Me chamo Alice, tenho 46 anos e moro no bairro de Petrópolis já há uns 15 anos. Antes morava no bairro de São Raimundo. Minha história é a seguinte: sou a caçula de três irmãos e perdi minha mãe muito cedo, na verdade ela morreu por complicações no parto ao dar-me à luz. Ela teve eclâmpsia na hora que eu estava nascendo e os médicos tiveram que decidir entre me salvar ou salvar a vida de mamãe.
Não é necessário dizer que carreguei essa culpa por boa parte da minha vida, embora papai sempre tentasse tirar isso da minha cabeça, dizendo que se houvesse chance dela ser salva, os médicos a teriam salvado, pois nesses casos eles optam por quem tem maior chance de sobrevivência.
Mesmo assim carreguei essa culpa. O tempo passou, eu cresci e minhas feridas sararam um pouco. Casei e quase esqueci o trauma. Meu pai casou de novo e seguiu a vida dele. Um dia, estávamos sem dinheiro e alguém chegou e fez uma oferta para comprar a sepultura da mamãe – ela está enterrada no Cemitério de Santa Helena, em São Raimundo.
Papai nos procurou e disse que faríamos a transferência dos ossos da mamãe (se ainda houve ossos pois já fazem quarenta e seis anos desde que ela morreu) para o Cemitério Parque Tarumã e o dinheiro seria dividido entre ele e meus irmãos: era R$ 30 mil.
Pensamos e decidimos vender. Meu marido trabalha e eu também e instalamos várias câmeras pela casa pois temos uma filha pequena e mesmo ela tendo uma babá, preferimos não arriscar. Ele também tem umas fantasias de casal e instalou uma câmera em nosso quarto.
Dois dias antes da venda, fomos ver as gravações: todas estavam lá, desde eu arrumando os lençóis até às brincadeiras que ele fazia, de salpicar água nas minhas costas…
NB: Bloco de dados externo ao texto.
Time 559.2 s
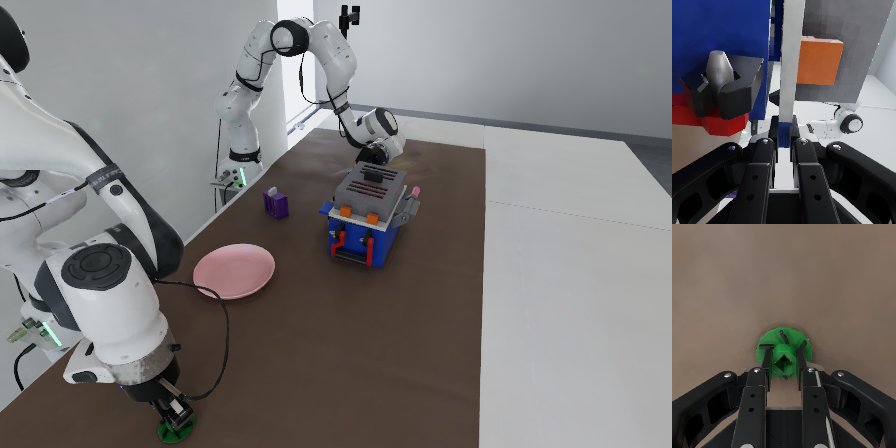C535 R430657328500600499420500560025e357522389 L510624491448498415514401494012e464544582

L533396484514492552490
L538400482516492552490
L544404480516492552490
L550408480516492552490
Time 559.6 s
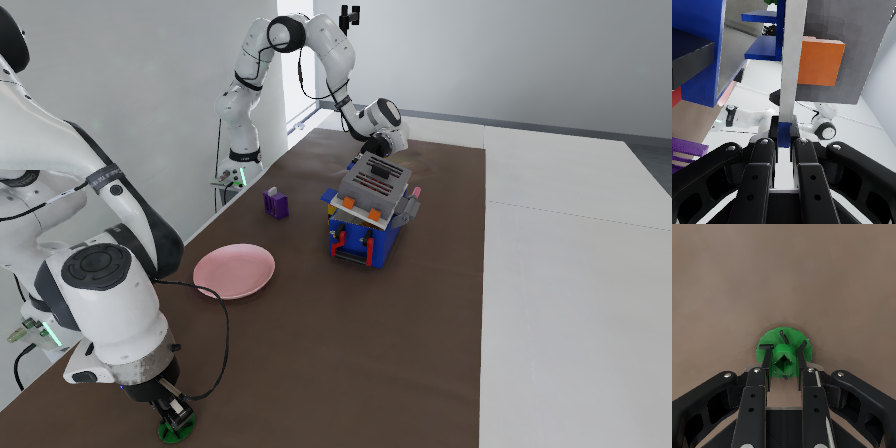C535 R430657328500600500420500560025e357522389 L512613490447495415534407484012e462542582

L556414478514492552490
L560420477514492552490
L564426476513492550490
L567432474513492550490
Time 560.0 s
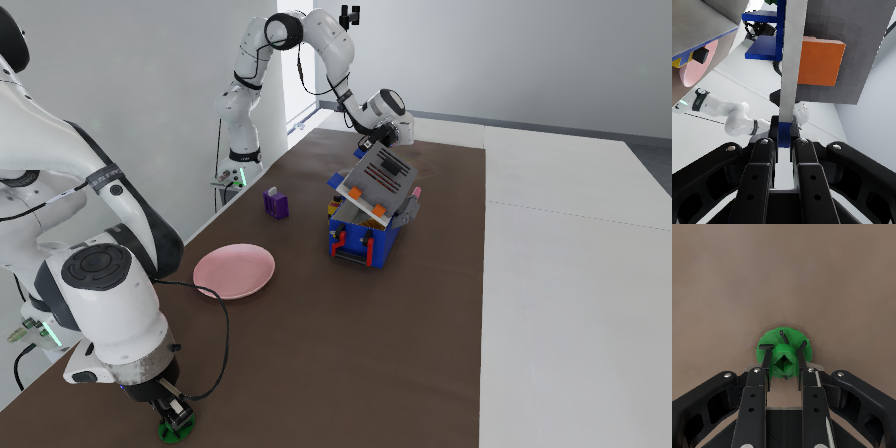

No final, havia uma imagem. Não como as outras, mas muito antiga, como se tivesse sido gravada há muitos anos. Na imagem estava eu deitada, ainda criança e a imagem etérea da mamãe, me acariciando.
Caí as prantos e entendi aquilo como um sinal de que não era para vender a sepultura e, mais ainda, que mamãe nunca me culpou pela morte dela e esteve do meu lado, não sei como, durante toda minha adolescência e agora, como adulta.